In the late 1970s and early 80s, punk rock was on the rise, the New York City alternative music scene was in full swing, and two young videographers were recording punk rock bands that, at the time, were just minutes away from fame.
The scene was grounded in New York’s iconic nightclubs: CBGB, Danceteria, The Mudd Club, and it birthed a generation of musicians. Even more mainstream artists played the Manhattan Danceteria before they went global: Iggy Pop, Madonna, Billy Idol, Cyndi Lauper.

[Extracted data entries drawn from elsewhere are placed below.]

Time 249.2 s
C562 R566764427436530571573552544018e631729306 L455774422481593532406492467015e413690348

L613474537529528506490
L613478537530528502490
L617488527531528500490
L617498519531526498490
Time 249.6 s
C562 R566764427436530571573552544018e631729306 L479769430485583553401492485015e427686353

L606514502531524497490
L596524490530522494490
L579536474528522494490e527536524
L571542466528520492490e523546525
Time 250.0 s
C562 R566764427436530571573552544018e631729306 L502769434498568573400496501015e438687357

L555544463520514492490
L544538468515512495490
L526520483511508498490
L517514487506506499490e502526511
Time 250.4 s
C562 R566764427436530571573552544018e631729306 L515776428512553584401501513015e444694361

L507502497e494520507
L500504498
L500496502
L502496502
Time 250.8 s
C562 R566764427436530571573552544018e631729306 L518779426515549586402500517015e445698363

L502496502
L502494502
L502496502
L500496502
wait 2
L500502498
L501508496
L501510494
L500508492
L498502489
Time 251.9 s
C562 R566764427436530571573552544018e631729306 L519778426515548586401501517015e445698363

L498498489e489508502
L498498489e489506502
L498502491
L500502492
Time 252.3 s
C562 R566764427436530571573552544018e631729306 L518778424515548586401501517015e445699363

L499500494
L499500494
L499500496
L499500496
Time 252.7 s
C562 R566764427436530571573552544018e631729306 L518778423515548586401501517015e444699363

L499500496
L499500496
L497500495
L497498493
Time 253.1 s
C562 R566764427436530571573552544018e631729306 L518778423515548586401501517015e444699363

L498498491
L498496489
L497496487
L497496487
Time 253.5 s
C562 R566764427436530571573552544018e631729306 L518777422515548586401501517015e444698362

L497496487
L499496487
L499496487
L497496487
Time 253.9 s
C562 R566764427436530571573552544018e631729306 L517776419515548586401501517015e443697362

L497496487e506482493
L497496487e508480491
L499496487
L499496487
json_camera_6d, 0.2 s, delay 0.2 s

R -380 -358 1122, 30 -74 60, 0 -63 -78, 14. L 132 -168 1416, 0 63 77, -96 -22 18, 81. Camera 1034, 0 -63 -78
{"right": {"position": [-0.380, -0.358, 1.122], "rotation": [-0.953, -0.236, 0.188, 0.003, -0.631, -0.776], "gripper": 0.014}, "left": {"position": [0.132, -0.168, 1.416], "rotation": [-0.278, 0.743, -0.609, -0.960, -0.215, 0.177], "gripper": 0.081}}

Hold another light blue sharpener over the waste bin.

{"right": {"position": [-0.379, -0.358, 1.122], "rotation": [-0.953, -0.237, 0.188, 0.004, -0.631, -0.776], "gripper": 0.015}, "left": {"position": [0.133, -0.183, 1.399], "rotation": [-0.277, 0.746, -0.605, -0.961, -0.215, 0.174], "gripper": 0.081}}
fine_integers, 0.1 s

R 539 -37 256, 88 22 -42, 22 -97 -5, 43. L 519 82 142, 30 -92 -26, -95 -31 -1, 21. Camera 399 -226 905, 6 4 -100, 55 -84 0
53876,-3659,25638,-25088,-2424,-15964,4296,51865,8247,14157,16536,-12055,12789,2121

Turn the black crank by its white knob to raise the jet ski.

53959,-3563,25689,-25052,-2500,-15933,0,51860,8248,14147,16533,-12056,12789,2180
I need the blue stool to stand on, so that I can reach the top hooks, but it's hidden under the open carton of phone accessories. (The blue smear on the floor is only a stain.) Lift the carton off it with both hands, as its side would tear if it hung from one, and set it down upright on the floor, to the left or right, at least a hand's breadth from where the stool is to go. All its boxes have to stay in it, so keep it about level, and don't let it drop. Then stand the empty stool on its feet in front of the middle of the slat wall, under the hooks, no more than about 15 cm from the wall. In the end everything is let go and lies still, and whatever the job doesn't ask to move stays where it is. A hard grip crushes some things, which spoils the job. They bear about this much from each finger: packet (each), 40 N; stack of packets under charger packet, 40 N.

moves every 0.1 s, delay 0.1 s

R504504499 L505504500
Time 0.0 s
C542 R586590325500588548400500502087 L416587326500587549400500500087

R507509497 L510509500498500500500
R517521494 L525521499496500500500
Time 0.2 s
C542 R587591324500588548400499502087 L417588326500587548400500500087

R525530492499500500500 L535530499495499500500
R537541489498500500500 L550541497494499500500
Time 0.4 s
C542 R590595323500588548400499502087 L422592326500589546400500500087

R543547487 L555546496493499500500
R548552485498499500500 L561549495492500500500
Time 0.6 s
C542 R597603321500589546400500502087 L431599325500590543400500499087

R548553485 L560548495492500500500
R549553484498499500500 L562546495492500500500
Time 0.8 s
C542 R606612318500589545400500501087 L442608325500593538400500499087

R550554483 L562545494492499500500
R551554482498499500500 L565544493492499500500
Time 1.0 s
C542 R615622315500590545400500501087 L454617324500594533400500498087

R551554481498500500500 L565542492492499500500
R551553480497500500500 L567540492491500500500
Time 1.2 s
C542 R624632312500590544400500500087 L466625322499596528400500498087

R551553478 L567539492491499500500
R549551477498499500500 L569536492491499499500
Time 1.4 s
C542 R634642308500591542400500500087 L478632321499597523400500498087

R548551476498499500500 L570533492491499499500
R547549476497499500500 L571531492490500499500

The era was also marked by sexual liberation, subcultures finding a broader platform, and traditionally marginalized people finding community. And what a community it was: lots of sex, cheap New York City rent, and a complete disregard for the establishment.
Our two videographers, who lugged around heavy video cameras and lighting equipment, remarkably, were women. In the late 70s and 80s, men were typically behind the camera, handling lighting, and editing video. But Emily Armstrong and Pat Ivers had taken control of their medium in a milieu, a culture that was male-dominated, aggressive, sometimes even violent.
But as we learn on this episode of CoastLine, that was the performative part of this community. Rather than violence, Pat and Emily found excitement and inspiration, yes, but also support, care, and acceptance. That community fell apart, though, when the AIDS epidemic hit.
The New York Times has called them the Lewis and Clark of rock video. Spin Magazine writes, “Lucky for us, two women put in the work and captured some of the all-time greatest rock acts in their prime.” Their video archives are now housed in New York University’s Failes Library.
Rachel Pittman is a graduate student at the University of North Carolina Wilmington. She is also an instructor, where she teaches the history of 1980s movie image media.